Julia Kreuz | MLB
Jen Pawol has been steadily moving up the umpires ranks over the course of her eight-year career, and she is now one step closer to the Majors with the Monday announcement that she will be the first woman since 2007 to work in Major League Spring Training games. This is a crucial step in Pawol’s effort to become the first female umpire in the Majors, a goal that’s significantly closer today than yesterday.
Whenever MLB needs fill-in or additional umpires during the regular season, it draws from the group of Triple-A umpires that are named to the MLB Call-Up list that is made up exclusively of umpires that had been invited to MLB Spring Training. After firmly standing her ground while the pool of candidates narrowed around her, Pawol’s odds have never been more favorable.
She’s had nearly a decade to build up to this moment.
Pawol started her career on June 24, 2016, in the Gulf Coast League. At the time, Pawol was the seventh woman to umpire in a Minor League game, following in the footsteps of Bernice Gera (1972), Christine Wren (1975-77), Pam Postema (1977-89), Theresa Cox Fairlady (1989-91), Ria Cortesio (1999-2007) and Shanna Kook (2003-04). Cortesio was the most recent female umpire to work a Spring Training game.
Not since Postema, though, has there been this much momentum in a woman’s quest to officiate in the Major Leagues.
The 47-year-old Pawol is one of nine women scheduled to work on-field roles in the Minor Leagues this season. Yet, the list of female umps who have made it as far as Triple-A is significantly shorter: Postema, who was also the first woman assigned to Major League Spring Training games, and Pawol. The league has put a real effort into growing those numbers in recent years. If you open the testimonial page of MLB’s umpire camp website, two of the first four videos you’ll see feature women. One of them is Pawol, and the other is Isabella Robb, who became a professional umpire in 2022.
Pawol first attended an MLB/MiLB tryout camp in 2015 in Cincinnati, at the suggestion of long-time umpires Ted Barrett and Paul Nauert, whom she’d met at an ump clinic in Atlanta the year prior. Pawol was among 38 people invited to the league’s Umpire Training Academy in Vero Beach, Fla.

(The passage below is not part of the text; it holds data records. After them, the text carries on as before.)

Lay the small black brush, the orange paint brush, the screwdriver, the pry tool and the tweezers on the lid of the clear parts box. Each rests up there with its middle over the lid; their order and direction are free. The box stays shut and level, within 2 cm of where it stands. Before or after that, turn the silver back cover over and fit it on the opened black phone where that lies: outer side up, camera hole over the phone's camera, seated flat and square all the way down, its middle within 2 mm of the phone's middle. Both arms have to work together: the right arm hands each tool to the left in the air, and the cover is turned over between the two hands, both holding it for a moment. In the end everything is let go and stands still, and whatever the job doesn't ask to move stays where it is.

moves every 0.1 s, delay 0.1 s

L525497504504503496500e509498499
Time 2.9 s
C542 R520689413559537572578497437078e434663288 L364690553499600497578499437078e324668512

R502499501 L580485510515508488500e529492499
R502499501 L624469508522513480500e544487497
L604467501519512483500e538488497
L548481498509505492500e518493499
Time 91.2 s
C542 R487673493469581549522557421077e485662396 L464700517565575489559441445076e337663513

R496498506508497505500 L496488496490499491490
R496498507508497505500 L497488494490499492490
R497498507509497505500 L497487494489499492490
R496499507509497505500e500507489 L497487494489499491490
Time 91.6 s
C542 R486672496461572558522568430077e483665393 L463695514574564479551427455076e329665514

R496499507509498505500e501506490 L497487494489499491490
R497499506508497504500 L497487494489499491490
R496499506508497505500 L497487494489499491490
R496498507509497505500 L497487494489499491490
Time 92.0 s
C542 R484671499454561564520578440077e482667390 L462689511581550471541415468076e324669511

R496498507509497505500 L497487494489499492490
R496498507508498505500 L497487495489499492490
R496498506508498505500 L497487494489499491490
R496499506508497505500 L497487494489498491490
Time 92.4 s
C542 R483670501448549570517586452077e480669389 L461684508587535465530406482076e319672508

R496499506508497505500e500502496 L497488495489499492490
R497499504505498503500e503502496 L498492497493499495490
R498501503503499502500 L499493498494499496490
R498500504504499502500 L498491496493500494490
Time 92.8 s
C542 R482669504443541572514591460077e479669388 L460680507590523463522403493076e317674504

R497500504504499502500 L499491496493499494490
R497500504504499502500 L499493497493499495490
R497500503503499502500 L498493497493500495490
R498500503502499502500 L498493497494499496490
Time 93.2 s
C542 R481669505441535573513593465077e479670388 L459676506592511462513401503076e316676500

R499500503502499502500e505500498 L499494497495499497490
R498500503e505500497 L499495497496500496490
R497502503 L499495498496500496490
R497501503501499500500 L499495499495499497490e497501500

That led to her Minors assignment in ’16.
Pawol kept rising from there. From the GCL, she moved through the ranks all the way to Double-A in 2022 and Triple-A in ’23.

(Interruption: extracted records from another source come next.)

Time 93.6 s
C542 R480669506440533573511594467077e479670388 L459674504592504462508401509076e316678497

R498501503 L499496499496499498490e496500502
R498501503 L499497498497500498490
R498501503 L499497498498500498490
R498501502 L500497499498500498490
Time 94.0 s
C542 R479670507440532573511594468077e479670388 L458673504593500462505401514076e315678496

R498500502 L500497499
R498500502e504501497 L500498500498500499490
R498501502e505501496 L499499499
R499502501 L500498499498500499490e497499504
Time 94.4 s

But she and the game go back way further than that.
A New Jersey native, Pawol was inducted into the West Milford High School Athletic Hall of Fame in 2022 after graduating in 1995 as a three-year all-state athlete in softball and soccer. That earned her a softball scholarship with Hofstra University, where she played in Division I as a catcher. Around that same time, a young Pawol also began umpiring softball games, a practice not uncommon for college backstops looking to get a better feel for the strike zone.
She added a World Championship with the U.S. Women’s softball team in Toronto in 2001 before converting into an NCAA umpire for both softball and baseball.
Becoming a reference for the generations after her is a fortunate bonus for Pawol en route to the main goal. But that’s usually how it goes for pioneers. Like the women who paved the way before her, Pawol is forging a path that’s wider than herself.